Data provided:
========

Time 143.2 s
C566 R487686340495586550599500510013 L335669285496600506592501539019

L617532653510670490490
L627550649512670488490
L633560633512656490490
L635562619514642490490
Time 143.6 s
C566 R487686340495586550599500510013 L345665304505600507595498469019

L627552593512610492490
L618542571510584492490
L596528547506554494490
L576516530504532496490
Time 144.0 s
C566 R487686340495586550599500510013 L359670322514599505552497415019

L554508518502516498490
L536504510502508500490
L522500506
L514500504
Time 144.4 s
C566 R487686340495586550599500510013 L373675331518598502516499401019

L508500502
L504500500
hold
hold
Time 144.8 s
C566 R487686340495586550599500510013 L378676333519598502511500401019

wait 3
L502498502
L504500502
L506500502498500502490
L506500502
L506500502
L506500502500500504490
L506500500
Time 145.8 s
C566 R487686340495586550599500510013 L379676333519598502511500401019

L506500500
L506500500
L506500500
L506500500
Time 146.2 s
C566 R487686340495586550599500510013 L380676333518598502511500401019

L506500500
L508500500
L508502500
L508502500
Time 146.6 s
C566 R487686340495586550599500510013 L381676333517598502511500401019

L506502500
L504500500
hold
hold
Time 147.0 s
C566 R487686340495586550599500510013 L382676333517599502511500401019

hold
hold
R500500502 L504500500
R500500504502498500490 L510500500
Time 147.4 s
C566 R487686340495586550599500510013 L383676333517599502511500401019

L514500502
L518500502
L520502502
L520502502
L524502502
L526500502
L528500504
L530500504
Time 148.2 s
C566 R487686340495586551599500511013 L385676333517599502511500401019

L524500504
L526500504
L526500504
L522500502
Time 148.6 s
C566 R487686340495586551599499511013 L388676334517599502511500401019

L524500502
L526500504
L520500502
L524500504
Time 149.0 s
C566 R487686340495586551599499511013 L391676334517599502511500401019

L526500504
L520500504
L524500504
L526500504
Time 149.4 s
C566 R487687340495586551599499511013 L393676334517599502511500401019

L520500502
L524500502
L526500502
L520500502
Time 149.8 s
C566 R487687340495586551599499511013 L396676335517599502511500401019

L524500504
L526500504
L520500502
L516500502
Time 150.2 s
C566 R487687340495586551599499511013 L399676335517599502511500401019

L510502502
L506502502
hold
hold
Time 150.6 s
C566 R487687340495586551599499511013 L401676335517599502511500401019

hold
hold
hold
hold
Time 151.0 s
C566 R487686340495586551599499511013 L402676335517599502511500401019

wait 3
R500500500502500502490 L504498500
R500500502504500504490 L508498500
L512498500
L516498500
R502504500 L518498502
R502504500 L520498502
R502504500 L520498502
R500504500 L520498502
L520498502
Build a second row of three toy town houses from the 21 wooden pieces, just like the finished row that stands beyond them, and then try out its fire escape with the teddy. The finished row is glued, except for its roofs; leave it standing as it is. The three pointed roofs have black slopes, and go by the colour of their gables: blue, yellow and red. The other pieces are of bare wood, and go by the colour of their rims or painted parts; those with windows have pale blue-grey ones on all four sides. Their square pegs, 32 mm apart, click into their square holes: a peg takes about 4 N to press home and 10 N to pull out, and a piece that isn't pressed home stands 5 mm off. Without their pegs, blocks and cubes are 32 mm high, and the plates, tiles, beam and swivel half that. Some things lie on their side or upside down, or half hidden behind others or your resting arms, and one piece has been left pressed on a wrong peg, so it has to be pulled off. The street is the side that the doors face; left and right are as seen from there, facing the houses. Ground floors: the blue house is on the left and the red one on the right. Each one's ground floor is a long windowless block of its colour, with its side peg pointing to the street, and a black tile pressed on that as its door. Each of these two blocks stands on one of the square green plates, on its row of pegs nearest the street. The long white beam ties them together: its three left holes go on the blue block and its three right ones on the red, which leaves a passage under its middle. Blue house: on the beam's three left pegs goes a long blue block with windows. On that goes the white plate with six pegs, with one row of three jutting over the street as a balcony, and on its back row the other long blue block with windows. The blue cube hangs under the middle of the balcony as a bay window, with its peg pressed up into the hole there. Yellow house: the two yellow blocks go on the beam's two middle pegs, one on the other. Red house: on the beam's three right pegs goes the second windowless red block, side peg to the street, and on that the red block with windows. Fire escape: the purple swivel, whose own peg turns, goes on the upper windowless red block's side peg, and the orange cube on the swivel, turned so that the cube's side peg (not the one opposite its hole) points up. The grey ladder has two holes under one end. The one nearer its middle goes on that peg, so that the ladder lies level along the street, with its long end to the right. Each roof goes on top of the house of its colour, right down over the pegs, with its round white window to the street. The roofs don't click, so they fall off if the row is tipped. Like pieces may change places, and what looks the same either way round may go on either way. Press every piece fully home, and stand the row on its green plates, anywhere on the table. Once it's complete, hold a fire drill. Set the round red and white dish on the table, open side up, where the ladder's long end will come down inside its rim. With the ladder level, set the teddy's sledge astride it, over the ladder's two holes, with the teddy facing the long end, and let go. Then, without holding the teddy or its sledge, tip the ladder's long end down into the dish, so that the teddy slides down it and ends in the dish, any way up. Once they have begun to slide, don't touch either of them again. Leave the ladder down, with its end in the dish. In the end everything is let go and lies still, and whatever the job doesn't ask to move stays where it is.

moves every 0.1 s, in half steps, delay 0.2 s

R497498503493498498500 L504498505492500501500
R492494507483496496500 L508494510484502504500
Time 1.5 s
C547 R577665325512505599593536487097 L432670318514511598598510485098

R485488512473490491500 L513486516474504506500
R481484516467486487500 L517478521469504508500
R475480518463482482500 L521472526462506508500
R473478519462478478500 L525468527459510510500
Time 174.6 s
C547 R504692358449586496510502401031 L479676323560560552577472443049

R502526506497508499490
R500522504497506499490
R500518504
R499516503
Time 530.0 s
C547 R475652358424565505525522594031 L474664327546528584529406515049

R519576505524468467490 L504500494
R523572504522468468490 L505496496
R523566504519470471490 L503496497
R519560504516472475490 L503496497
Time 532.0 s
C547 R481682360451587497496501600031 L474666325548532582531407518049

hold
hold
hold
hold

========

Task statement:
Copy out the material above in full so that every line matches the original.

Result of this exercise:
Time 143.2 s
C566 R487686340495586550599500510013 L335669285496600506592501539019

L617532653510670490490
L627550649512670488490
L633560633512656490490
L635562619514642490490
Time 143.6 s
C566 R487686340495586550599500510013 L345665304505600507595498469019

L627552593512610492490
L618542571510584492490
L596528547506554494490
L576516530504532496490
Time 144.0 s
C566 R487686340495586550599500510013 L359670322514599505552497415019

L554508518502516498490
L536504510502508500490
L522500506
L514500504
Time 144.4 s
C566 R487686340495586550599500510013 L373675331518598502516499401019

L508500502
L504500500
hold
hold
Time 144.8 s
C566 R487686340495586550599500510013 L378676333519598502511500401019

wait 3
L502498502
L504500502
L506500502498500502490
L506500502
L506500502
L506500502500500504490
L506500500
Time 145.8 s
C566 R487686340495586550599500510013 L379676333519598502511500401019

L506500500
L506500500
L506500500
L506500500
Time 146.2 s
C566 R487686340495586550599500510013 L380676333518598502511500401019

L506500500
L508500500
L508502500
L508502500
Time 146.6 s
C566 R487686340495586550599500510013 L381676333517598502511500401019

L506502500
L504500500
hold
hold
Time 147.0 s
C566 R487686340495586550599500510013 L382676333517599502511500401019

hold
hold
R500500502 L504500500
R500500504502498500490 L510500500
Time 147.4 s
C566 R487686340495586550599500510013 L383676333517599502511500401019

L514500502
L518500502
L520502502
L520502502
L524502502
L526500502
L528500504
L530500504
Time 148.2 s
C566 R487686340495586551599500511013 L385676333517599502511500401019

L524500504
L526500504
L526500504
L522500502
Time 148.6 s
C566 R487686340495586551599499511013 L388676334517599502511500401019

L524500502
L526500504
L520500502
L524500504
Time 149.0 s
C566 R487686340495586551599499511013 L391676334517599502511500401019

L526500504
L520500504
L524500504
L526500504
Time 149.4 s
C566 R487687340495586551599499511013 L393676334517599502511500401019

L520500502
L524500502
L526500502
L520500502
Time 149.8 s
C566 R487687340495586551599499511013 L396676335517599502511500401019

L524500504
L526500504
L520500502
L516500502
Time 150.2 s
C566 R487687340495586551599499511013 L399676335517599502511500401019

L510502502
L506502502
hold
hold
Time 150.6 s
C566 R487687340495586551599499511013 L401676335517599502511500401019

hold
hold
hold
hold
Time 151.0 s
C566 R487686340495586551599499511013 L402676335517599502511500401019

wait 3
R500500500502500502490 L504498500
R500500502504500504490 L508498500
L512498500
L516498500
R502504500 L518498502
R502504500 L520498502
R502504500 L520498502
R500504500 L520498502
L520498502
Build a second row of three toy town houses from the 21 wooden pieces, just like the finished row that stands beyond them, and then try out its fire escape with the teddy. The finished row is glued, except for its roofs; leave it standing as it is. The three pointed roofs have black slopes, and go by the colour of their gables: blue, yellow and red. The other pieces are of bare wood, and go by the colour of their rims or painted parts; those with windows have pale blue-grey ones on all four sides. Their square pegs, 32 mm apart, click into their square holes: a peg takes about 4 N to press home and 10 N to pull out, and a piece that isn't pressed home stands 5 mm off. Without their pegs, blocks and cubes are 32 mm high, and the plates, tiles, beam and swivel half that. Some things lie on their side or upside down, or half hidden behind others or your resting arms, and one piece has been left pressed on a wrong peg, so it has to be pulled off. The street is the side that the doors face; left and right are as seen from there, facing the houses. Ground floors: the blue house is on the left and the red one on the right. Each one's ground floor is a long windowless block of its colour, with its side peg pointing to the street, and a black tile pressed on that as its door. Each of these two blocks stands on one of the square green plates, on its row of pegs nearest the street. The long white beam ties them together: its three left holes go on the blue block and its three right ones on the red, which leaves a passage under its middle. Blue house: on the beam's three left pegs goes a long blue block with windows. On that goes the white plate with six pegs, with one row of three jutting over the street as a balcony, and on its back row the other long blue block with windows. The blue cube hangs under the middle of the balcony as a bay window, with its peg pressed up into the hole there. Yellow house: the two yellow blocks go on the beam's two middle pegs, one on the other. Red house: on the beam's three right pegs goes the second windowless red block, side peg to the street, and on that the red block with windows. Fire escape: the purple swivel, whose own peg turns, goes on the upper windowless red block's side peg, and the orange cube on the swivel, turned so that the cube's side peg (not the one opposite its hole) points up. The grey ladder has two holes under one end. The one nearer its middle goes on that peg, so that the ladder lies level along the street, with its long end to the right. Each roof goes on top of the house of its colour, right down over the pegs, with its round white window to the street. The roofs don't click, so they fall off if the row is tipped. Like pieces may change places, and what looks the same either way round may go on either way. Press every piece fully home, and stand the row on its green plates, anywhere on the table. Once it's complete, hold a fire drill. Set the round red and white dish on the table, open side up, where the ladder's long end will come down inside its rim. With the ladder level, set the teddy's sledge astride it, over the ladder's two holes, with the teddy facing the long end, and let go. Then, without holding the teddy or its sledge, tip the ladder's long end down into the dish, so that the teddy slides down it and ends in the dish, any way up. Once they have begun to slide, don't touch either of them again. Leave the ladder down, with its end in the dish. In the end everything is let go and lies still, and whatever the job doesn't ask to move stays where it is.

moves every 0.1 s, in half steps, delay 0.2 s

R497498503493498498500 L504498505492500501500
R492494507483496496500 L508494510484502504500
Time 1.5 s
C547 R577665325512505599593536487097 L432670318514511598598510485098

R485488512473490491500 L513486516474504506500
R481484516467486487500 L517478521469504508500
R475480518463482482500 L521472526462506508500
R473478519462478478500 L525468527459510510500
Time 174.6 s
C547 R504692358449586496510502401031 L479676323560560552577472443049

R502526506497508499490
R500522504497506499490
R500518504
R499516503
Time 530.0 s
C547 R475652358424565505525522594031 L474664327546528584529406515049

R519576505524468467490 L504500494
R523572504522468468490 L505496496
R523566504519470471490 L503496497
R519560504516472475490 L503496497
Time 532.0 s
C547 R481682360451587497496501600031 L474666325548532582531407518049

hold
hold
hold
hold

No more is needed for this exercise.